Leisha had welcomed her, set about learning Samoan, and tried to hide the fact that she was hurt to the heart. It wasn’t that Richard had rejected her; it was that he had rejected all the choices of being Sleepless. Choosing accomplishment. Choosing ambition. Choosing the mind.
But gradually Leisha had come to understand. The point for Richard was not only that Ada, with her shy smiles and halting speech and youthful adoration of Richard, was so different from Leisha. It was that Ada was so different from Jennifer Sharifi.
And Richard seemed happy. He had done what Leisha had not, and had made his own kind of peace with their Sleepless past. And if that peace looked like a surrender, could Leisha say that her own solution—the moribund Susan Melling Foundation, which had had all of ten applicants last year—was really any better?
“I see you, Leisha,” Ada said in English. “I see you gladly.”
“And I see you gladly,” Leisha said warmly. For Ada, this was a long speech of great intellectual power.
“I see you gladly,
Mirami
Alice.”
Mirami,
Richard had once said, was
a term of great respect for the honored old. Ada had flatly—shyly and sweetly, but flatly nonetheless—refused to believe that Alice and Leisha were twins.
“And I see you gladly, dear,” Alice said. “You remember Drew?”
“Hey,” Drew said, smiling. Ada smiled slightly and looked away, as was proper for a married woman to an unrelated man. Richard said genially, “Hey, Drew,” which was such a change from the usual shadowed pain in his eyes when he spoke to Drew that Leisha blinked. She had never really understood that pain: Drew was a generation younger than Richard’s lost son. And, of course, he was a Sleeper.
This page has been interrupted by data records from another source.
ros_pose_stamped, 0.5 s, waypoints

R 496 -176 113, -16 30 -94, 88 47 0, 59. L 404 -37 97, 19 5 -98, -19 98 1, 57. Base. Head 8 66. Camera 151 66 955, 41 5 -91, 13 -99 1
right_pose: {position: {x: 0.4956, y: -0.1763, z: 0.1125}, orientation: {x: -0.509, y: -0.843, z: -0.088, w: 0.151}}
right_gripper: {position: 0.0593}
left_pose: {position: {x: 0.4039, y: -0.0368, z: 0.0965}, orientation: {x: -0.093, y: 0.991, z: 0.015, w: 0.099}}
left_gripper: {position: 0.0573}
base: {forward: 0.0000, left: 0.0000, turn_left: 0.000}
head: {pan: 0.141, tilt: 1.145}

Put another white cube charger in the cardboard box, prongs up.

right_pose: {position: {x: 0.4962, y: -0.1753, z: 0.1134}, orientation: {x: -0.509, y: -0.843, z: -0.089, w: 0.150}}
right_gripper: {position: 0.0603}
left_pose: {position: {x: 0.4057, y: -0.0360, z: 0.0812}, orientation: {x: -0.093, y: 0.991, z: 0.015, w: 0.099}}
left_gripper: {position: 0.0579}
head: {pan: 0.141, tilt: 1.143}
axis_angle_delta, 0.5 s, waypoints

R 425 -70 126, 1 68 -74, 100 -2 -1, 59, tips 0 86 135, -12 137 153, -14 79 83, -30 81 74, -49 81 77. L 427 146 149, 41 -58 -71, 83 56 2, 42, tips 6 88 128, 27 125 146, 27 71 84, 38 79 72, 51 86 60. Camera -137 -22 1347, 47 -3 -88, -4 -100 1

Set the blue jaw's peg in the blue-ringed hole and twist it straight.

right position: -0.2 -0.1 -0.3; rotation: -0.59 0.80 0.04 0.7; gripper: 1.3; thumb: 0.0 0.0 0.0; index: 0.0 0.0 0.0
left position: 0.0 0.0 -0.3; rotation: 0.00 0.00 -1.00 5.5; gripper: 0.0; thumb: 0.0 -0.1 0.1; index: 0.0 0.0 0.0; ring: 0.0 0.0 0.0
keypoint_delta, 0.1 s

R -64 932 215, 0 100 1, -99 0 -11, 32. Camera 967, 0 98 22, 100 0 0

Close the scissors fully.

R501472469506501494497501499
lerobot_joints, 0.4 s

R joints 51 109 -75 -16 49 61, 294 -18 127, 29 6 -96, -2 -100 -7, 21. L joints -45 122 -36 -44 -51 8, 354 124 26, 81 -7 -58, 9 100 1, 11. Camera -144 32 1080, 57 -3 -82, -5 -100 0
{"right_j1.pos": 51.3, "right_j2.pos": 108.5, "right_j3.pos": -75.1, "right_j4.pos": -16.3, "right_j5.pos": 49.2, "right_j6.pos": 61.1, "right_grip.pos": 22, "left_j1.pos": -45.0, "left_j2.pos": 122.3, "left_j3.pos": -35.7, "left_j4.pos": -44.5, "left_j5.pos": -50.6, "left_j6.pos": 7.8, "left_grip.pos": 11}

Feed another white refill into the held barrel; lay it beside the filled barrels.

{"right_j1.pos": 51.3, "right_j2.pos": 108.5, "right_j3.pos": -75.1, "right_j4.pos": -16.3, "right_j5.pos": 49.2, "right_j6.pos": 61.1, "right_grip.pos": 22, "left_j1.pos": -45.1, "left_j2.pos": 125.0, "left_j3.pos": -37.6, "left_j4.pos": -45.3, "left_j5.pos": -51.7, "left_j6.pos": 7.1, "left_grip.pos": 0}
Alice’s voice quavered, which meant she was tiring. “Stella said three visitors…”
Stella entered then, carrying a baby.
“Oh, Richard,” Leisha said. “Oh, Richard…”
“This is Sean. After my father.”
The baby looked absurdly like Richard: low brow, thick dark hair, dark eyes. Only his coffee-colored skin proclaimed Ada’s genes. They had evidently not had him modified at all. Leisha took the infant in her arms, not sure what she felt. Sean gazed at her solemnly. Leisha’s heart turned over.
“He’s beautiful…”
“Let me hold him,” Alice said hungrily, and Leisha surrendered the baby. She was glad for Richard, who had always wanted a family, an anchor, an intimate community….Two years ago Leisha had medical tests to confirm that her own eggs were inert. Gametes, Susan had warned her decades ago, did not regenerate.